Two structural properties of the network govern the AAS lower bound, and both must be considered: in many graphs the two bounds coincide, but in graphs with asymmetric bottlenecks, one or the other dominates. The two bounds are:

the network bandwidth bound, based on the total number of edges in the network
the bisection bandwidth bound, based on the capacity of the cut separating the network into two halves The corresponding MPI call is MPI_Alltoall.

AAS is so intensive that distances effectively don’t matter; even the number of forwards is secondary. The two governing constraints are the network bandwidth and the bisection bandwidth.

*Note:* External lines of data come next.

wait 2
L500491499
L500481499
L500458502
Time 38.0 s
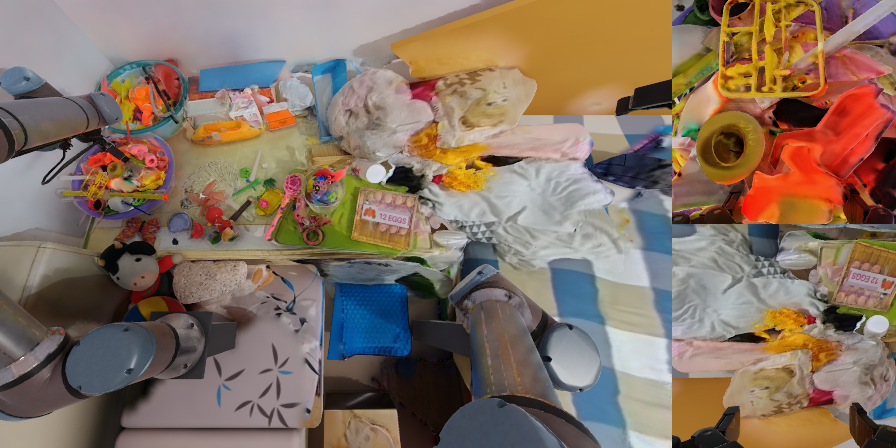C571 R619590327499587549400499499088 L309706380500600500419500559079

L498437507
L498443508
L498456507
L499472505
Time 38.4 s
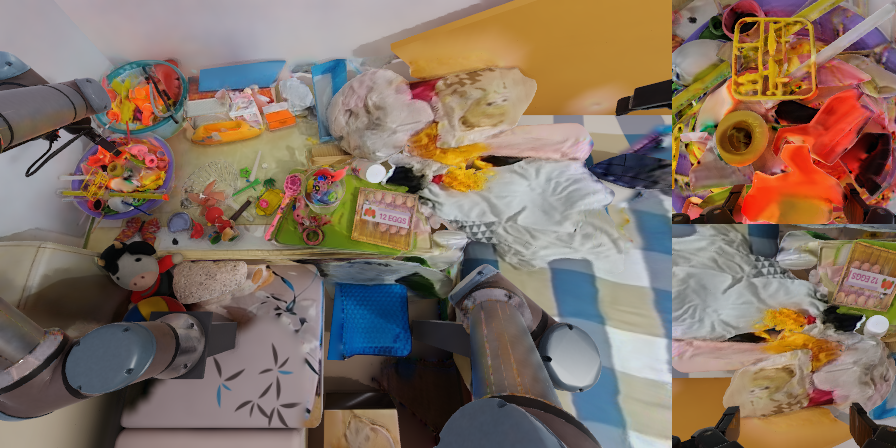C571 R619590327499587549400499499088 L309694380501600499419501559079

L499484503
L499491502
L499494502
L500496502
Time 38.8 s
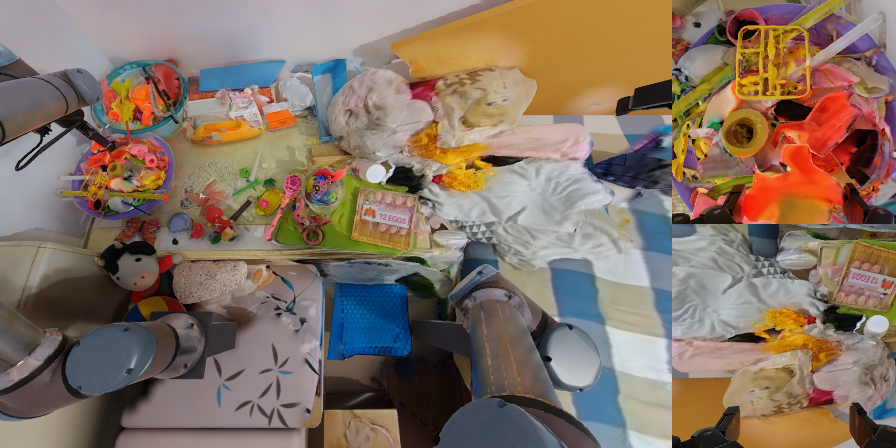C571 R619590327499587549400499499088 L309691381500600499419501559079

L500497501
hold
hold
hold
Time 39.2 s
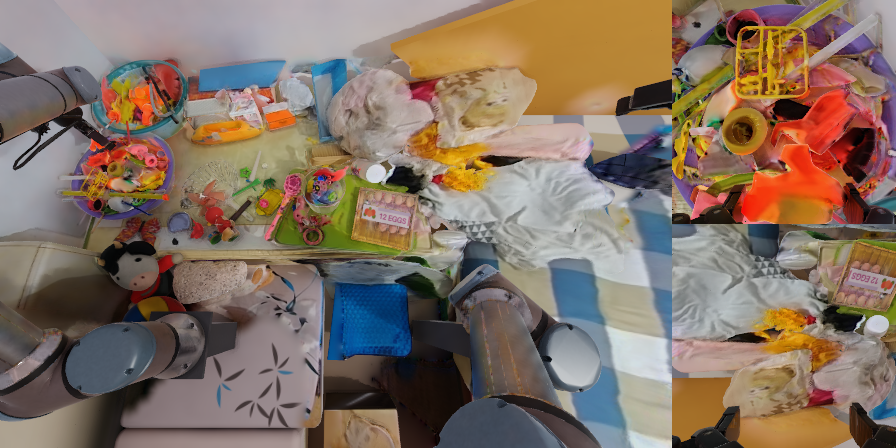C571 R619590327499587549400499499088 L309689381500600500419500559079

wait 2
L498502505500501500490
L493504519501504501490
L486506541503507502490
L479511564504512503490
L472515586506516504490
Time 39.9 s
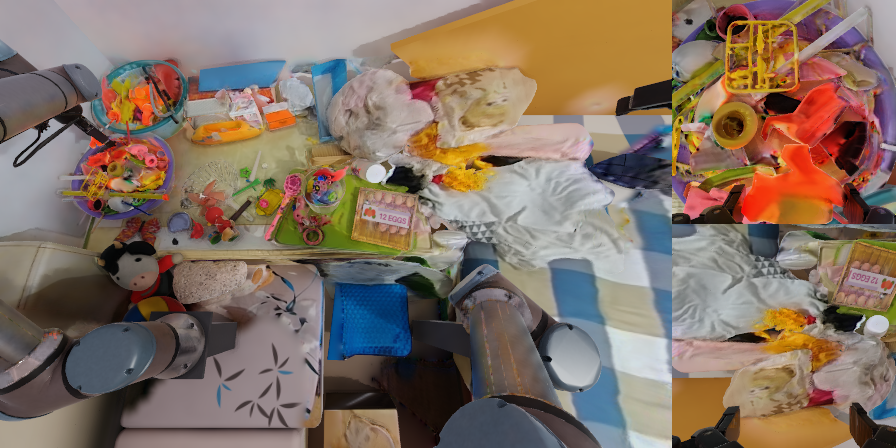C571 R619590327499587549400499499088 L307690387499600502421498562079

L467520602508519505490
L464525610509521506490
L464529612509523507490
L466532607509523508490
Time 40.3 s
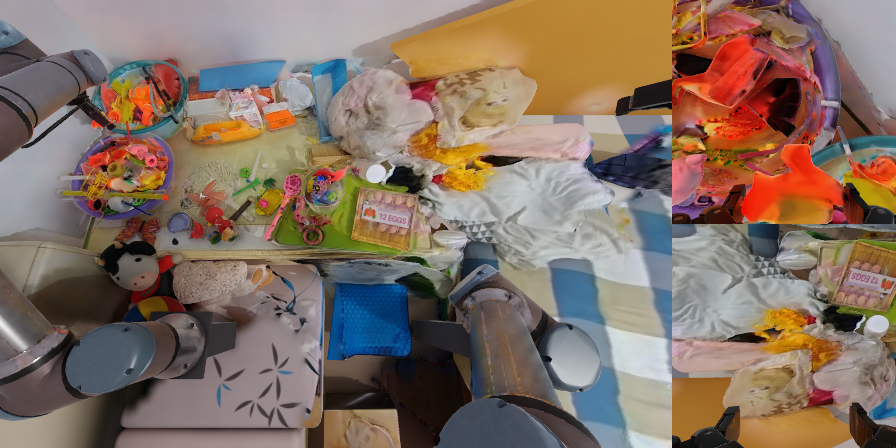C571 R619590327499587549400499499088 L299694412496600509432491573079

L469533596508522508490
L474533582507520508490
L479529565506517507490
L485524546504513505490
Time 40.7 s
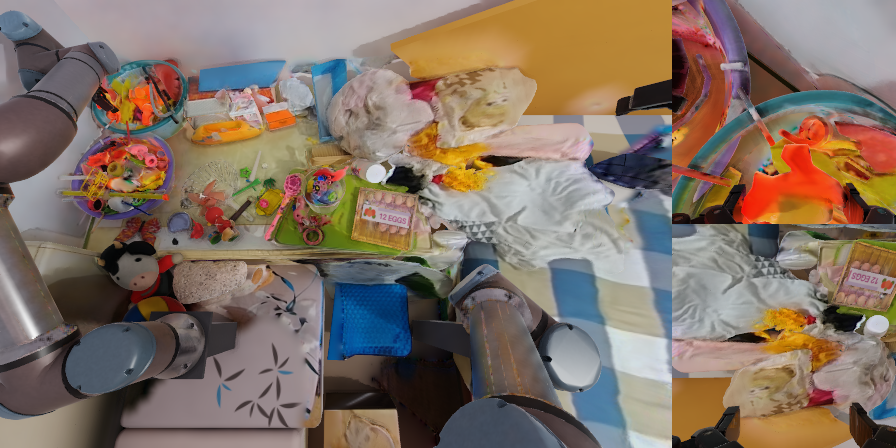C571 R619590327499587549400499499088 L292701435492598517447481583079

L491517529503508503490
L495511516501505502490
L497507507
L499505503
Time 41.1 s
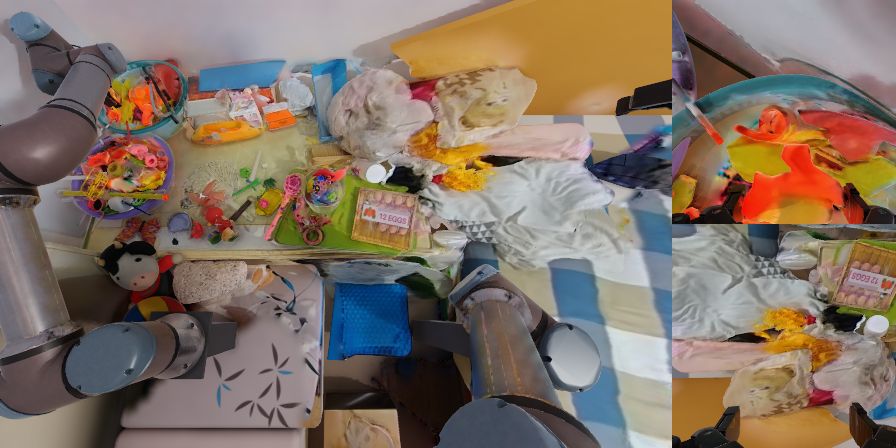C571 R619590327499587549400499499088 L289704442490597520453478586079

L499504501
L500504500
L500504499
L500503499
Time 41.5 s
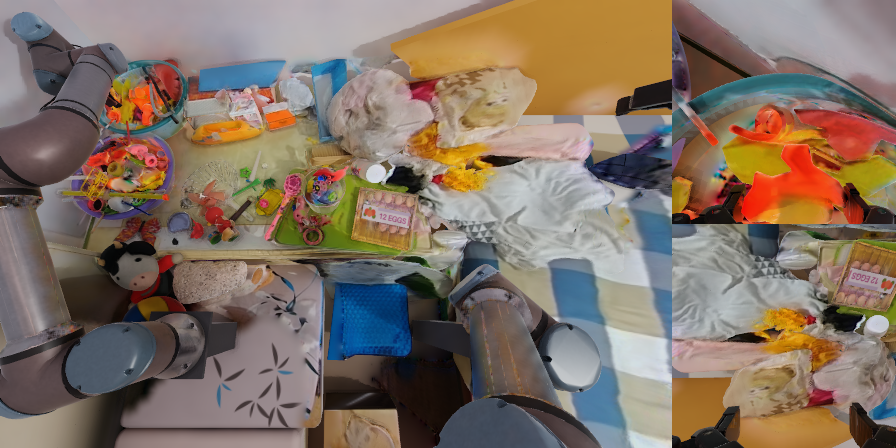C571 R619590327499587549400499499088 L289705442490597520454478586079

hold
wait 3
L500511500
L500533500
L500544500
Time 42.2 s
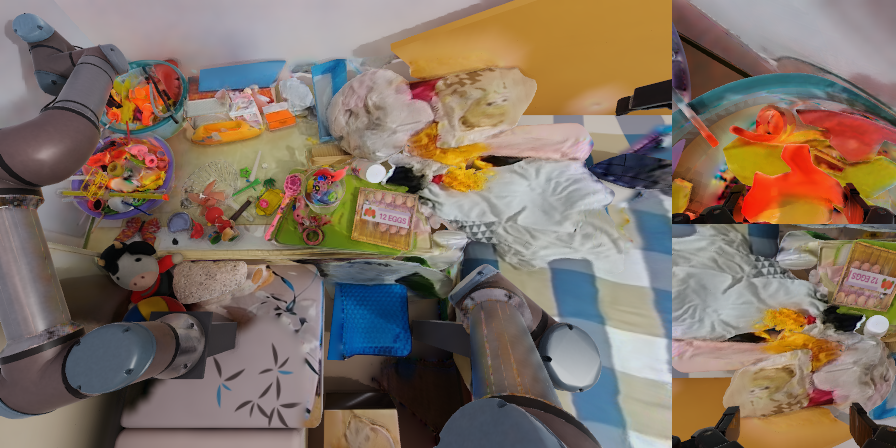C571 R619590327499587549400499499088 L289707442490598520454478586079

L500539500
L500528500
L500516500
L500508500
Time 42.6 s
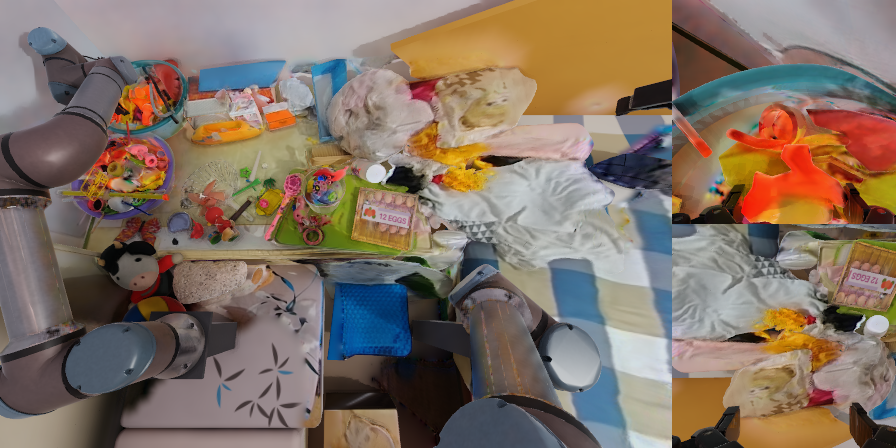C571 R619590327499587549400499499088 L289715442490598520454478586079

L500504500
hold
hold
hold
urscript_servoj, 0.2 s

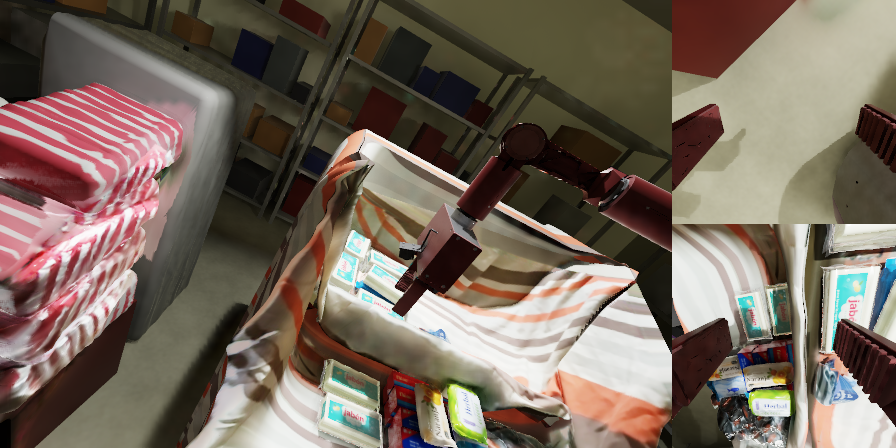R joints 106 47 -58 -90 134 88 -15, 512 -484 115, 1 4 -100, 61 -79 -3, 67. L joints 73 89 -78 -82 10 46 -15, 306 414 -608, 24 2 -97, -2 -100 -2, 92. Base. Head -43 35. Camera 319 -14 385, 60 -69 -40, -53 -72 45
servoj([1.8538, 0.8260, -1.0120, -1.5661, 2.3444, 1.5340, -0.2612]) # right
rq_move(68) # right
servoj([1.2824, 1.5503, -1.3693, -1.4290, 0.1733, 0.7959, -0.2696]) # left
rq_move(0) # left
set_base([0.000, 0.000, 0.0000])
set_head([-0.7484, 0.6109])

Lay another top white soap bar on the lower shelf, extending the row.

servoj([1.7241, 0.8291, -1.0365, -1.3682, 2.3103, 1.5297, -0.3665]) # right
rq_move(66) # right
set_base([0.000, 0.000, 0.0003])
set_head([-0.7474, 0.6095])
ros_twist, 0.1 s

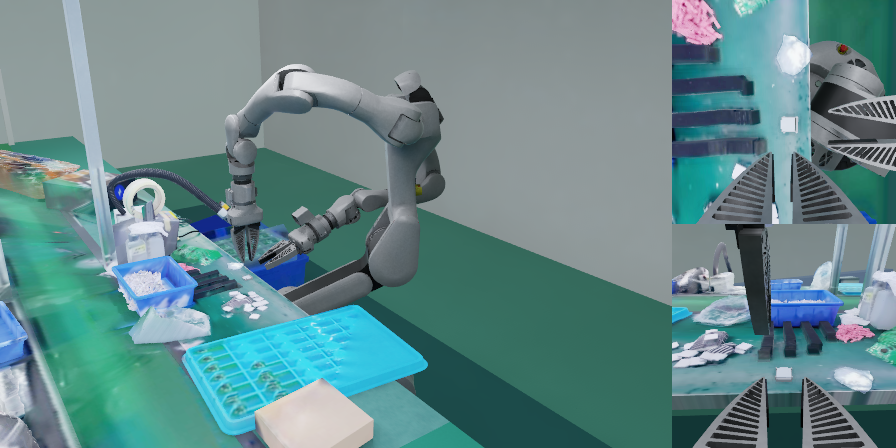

Lemma 13: AAS lower bound from network bandwidth

Let $G$ be an $N$ -node full-duplex network with $m = ∣ E (G) ∣$ edges. The lower bound on the communication latency of AAS in which the nodes exchange packets of size $μ$ is: $τ_{AA S}^{N} (G, μ) = \frac{1}{2 m} (\sum_{u \neq = v} dist_{G} (u, v)) μ t_{m}$ Proof:

AAS requires the network to transmit a packet between each ordered pair of distinct nodes $u$ and $v$ . In the best case (using a shortest path), this packet uses $dist_{G} (u, v)$ edge crossings.
Summing over all ordered pairs, the total number of edge crossings required is $\sum_{u \neq = v} dist_{G} (u, v)$ .
Each edge is full-duplex, so it can be used in both directions simultaneously. The per-round capacity of the network is therefore $2 m$ packet crossings.
The total number of rounds needed is at least the ratio $\frac{\sum _{u \neq = v} dist _{G} ( u , v )}{2 m}$ , and each round-equivalent transmits one packet of size $μ$ , contributing $μ t_{m}$ to the latency. The bound formalizes a simple intuition: sum all the shortest-path distances across all source-destination pairs and divide by twice the edge count, then multiply by the per-packet transmission cost. This gives the best the graph can theoretically provide for AAS, irrespective of algorithm.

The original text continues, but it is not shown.